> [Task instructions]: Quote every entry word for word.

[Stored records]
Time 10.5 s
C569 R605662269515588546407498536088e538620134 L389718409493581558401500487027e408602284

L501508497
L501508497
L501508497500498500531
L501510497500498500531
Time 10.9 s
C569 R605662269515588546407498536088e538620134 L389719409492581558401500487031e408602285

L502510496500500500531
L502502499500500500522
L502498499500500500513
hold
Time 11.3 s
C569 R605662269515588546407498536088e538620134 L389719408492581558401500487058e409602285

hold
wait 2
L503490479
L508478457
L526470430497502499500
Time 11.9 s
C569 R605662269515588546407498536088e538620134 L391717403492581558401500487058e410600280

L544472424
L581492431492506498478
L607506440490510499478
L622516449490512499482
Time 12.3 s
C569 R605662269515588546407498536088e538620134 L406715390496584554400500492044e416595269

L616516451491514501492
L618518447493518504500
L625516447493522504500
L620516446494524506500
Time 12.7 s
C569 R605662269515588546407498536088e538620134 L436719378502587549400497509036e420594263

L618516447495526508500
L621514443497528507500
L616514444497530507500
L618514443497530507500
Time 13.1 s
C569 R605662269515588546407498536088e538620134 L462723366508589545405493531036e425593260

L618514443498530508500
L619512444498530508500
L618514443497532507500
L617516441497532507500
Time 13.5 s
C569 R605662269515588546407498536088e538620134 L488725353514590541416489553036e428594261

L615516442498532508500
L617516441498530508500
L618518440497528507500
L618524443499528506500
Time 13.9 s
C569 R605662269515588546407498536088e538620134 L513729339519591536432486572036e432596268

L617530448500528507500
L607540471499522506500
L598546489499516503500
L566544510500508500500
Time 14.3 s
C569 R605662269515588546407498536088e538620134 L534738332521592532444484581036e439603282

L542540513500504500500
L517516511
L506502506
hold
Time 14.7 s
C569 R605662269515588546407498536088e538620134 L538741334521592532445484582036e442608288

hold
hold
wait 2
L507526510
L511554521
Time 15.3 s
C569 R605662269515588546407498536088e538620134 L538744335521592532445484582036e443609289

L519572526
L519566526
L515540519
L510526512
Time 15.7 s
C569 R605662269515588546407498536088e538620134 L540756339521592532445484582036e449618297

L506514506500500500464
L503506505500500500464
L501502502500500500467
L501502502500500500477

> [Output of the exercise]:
Time 10.5 s
C569 R605662269515588546407498536088e538620134 L389718409493581558401500487027e408602284

L501508497
L501508497
L501508497500498500531
L501510497500498500531
Time 10.9 s
C569 R605662269515588546407498536088e538620134 L389719409492581558401500487031e408602285

L502510496500500500531
L502502499500500500522
L502498499500500500513
hold
Time 11.3 s
C569 R605662269515588546407498536088e538620134 L389719408492581558401500487058e409602285

hold
wait 2
L503490479
L508478457
L526470430497502499500
Time 11.9 s
C569 R605662269515588546407498536088e538620134 L391717403492581558401500487058e410600280

L544472424
L581492431492506498478
L607506440490510499478
L622516449490512499482
Time 12.3 s
C569 R605662269515588546407498536088e538620134 L406715390496584554400500492044e416595269

L616516451491514501492
L618518447493518504500
L625516447493522504500
L620516446494524506500
Time 12.7 s
C569 R605662269515588546407498536088e538620134 L436719378502587549400497509036e420594263

L618516447495526508500
L621514443497528507500
L616514444497530507500
L618514443497530507500
Time 13.1 s
C569 R605662269515588546407498536088e538620134 L462723366508589545405493531036e425593260

L618514443498530508500
L619512444498530508500
L618514443497532507500
L617516441497532507500
Time 13.5 s
C569 R605662269515588546407498536088e538620134 L488725353514590541416489553036e428594261

L615516442498532508500
L617516441498530508500
L618518440497528507500
L618524443499528506500
Time 13.9 s
C569 R605662269515588546407498536088e538620134 L513729339519591536432486572036e432596268

L617530448500528507500
L607540471499522506500
L598546489499516503500
L566544510500508500500
Time 14.3 s
C569 R605662269515588546407498536088e538620134 L534738332521592532444484581036e439603282

L542540513500504500500
L517516511
L506502506
hold
Time 14.7 s
C569 R605662269515588546407498536088e538620134 L538741334521592532445484582036e442608288

hold
hold
wait 2
L507526510
L511554521
Time 15.3 s
C569 R605662269515588546407498536088e538620134 L538744335521592532445484582036e443609289

L519572526
L519566526
L515540519
L510526512
Time 15.7 s
C569 R605662269515588546407498536088e538620134 L540756339521592532445484582036e449618297

L506514506500500500464
L503506505500500500464
L501502502500500500467
L501502502500500500477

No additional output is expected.